BAB
I
PENDAHULUAN
A. Latar Belakang
Lahirnya
pengetahuan tentang teori korelasi (munasabah) tampaknya berawal dari
sistematika al-Qur’an sebagaimana terdapat dalam mushaf usmani sekarang, tidak berdasarkan atas fakta kronologis
turunnya al-Qur’an, sehubungan dengan ini kami akan mengulas tentang tentang
pengertian Munasabah ditinjau dari berbagai pendapat ulama’, macam-macam
munasabah, dan tentang urgensi dan kegunaan munasabah, ditinjau dari ulumil
Al-Qur’an.
Dengan memohon hidayah, taufiq,
serta inayah dari Allah, dan semoga bisa menjadi ilmu yang bermanfa’at bagi
kita semua dan umat islam pada umumnya.
B. Rumusan Masalah
1. Bagaimana pendapat ulama’ tentang arti
Munasabah ?
2. Ada berapa pembagian munasabah ?
3. Apa urgensi dan kegunaan munasabah ?
BAB
II
PEMBAHASAN
A.
Pengertian munasabah
Kata
munasabah secara etimologi, menurut
as-Suyuthi berarti al-Musyakalah (keserupaan)
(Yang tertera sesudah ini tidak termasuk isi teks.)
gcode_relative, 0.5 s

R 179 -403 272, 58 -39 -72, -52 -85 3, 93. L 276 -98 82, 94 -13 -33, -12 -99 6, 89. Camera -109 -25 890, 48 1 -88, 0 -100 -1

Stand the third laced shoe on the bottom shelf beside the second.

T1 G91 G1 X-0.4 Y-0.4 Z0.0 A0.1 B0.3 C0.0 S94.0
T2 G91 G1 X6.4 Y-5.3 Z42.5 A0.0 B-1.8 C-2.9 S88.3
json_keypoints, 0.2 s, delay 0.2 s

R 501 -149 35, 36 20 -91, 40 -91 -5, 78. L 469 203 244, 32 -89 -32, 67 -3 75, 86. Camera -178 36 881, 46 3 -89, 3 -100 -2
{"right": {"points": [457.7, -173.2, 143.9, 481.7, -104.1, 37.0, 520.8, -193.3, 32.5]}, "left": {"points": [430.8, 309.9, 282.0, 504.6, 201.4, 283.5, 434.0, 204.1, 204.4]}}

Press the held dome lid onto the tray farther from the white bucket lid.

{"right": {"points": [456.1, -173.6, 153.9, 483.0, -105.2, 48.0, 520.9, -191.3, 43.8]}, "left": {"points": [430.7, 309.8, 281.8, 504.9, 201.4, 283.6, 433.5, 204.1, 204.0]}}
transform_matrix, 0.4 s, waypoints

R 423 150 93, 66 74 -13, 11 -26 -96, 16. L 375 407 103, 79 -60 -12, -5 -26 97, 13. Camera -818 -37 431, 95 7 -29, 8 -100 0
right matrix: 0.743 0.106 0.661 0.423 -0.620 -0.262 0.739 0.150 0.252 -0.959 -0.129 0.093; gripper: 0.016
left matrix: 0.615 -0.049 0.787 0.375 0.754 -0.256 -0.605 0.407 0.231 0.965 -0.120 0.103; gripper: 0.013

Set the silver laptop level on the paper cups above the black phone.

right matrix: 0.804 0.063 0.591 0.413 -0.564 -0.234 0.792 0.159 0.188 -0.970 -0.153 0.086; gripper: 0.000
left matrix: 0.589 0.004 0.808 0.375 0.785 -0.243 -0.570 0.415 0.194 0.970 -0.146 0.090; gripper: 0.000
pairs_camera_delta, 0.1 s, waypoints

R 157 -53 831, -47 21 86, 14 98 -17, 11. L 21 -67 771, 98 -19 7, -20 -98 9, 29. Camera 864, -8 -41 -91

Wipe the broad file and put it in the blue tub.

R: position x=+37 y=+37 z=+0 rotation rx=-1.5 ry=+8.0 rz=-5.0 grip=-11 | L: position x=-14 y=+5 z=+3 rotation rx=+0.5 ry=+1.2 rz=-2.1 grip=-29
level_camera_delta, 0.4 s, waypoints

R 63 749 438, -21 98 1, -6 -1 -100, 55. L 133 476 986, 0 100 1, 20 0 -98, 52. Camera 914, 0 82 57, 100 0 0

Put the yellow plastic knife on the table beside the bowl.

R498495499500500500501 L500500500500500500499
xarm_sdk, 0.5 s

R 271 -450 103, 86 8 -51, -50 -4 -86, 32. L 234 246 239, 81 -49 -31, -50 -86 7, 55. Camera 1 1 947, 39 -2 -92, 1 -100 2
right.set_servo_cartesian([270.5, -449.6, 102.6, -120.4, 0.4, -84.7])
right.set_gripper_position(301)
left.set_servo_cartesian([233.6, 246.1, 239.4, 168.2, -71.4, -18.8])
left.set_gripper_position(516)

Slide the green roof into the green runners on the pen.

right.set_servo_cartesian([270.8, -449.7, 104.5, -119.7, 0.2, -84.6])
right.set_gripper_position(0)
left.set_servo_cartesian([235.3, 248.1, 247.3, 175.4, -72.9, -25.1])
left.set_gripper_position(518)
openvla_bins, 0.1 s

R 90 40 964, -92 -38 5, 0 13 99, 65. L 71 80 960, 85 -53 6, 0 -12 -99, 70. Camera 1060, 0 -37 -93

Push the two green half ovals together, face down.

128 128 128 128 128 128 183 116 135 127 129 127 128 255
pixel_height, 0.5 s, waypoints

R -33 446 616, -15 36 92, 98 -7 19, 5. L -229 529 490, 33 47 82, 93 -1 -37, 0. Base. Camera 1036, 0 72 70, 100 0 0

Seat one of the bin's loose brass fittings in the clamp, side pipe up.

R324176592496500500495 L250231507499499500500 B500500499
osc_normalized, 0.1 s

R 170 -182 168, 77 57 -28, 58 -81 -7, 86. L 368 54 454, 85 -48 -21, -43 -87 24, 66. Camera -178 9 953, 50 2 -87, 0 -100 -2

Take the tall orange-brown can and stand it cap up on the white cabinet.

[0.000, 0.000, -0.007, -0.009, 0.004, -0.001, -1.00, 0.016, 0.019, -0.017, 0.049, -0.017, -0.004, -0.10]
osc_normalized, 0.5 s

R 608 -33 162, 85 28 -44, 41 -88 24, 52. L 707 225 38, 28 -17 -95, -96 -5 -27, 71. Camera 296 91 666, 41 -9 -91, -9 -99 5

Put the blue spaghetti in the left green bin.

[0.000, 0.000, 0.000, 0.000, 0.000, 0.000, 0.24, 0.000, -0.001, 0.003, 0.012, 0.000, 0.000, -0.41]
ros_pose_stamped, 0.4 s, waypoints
dan al-Muqarabah (kedekatan).[1]
Az-zarkaysi memberikan contoh sebagai
berikut: fulan yunasib fulan, berarti si A mempunyai hubungan dekat dengan si B
dan menyerupainya. Dari kata itulah maka lahir pula kata “an-nasib”. Istilah
munasabah digunakan pada illat dalam bab qiyas, yang berarti Al-wasf
Al-muqarib li Al-hukm (gambaran yang berhubungan dengan hukum[2].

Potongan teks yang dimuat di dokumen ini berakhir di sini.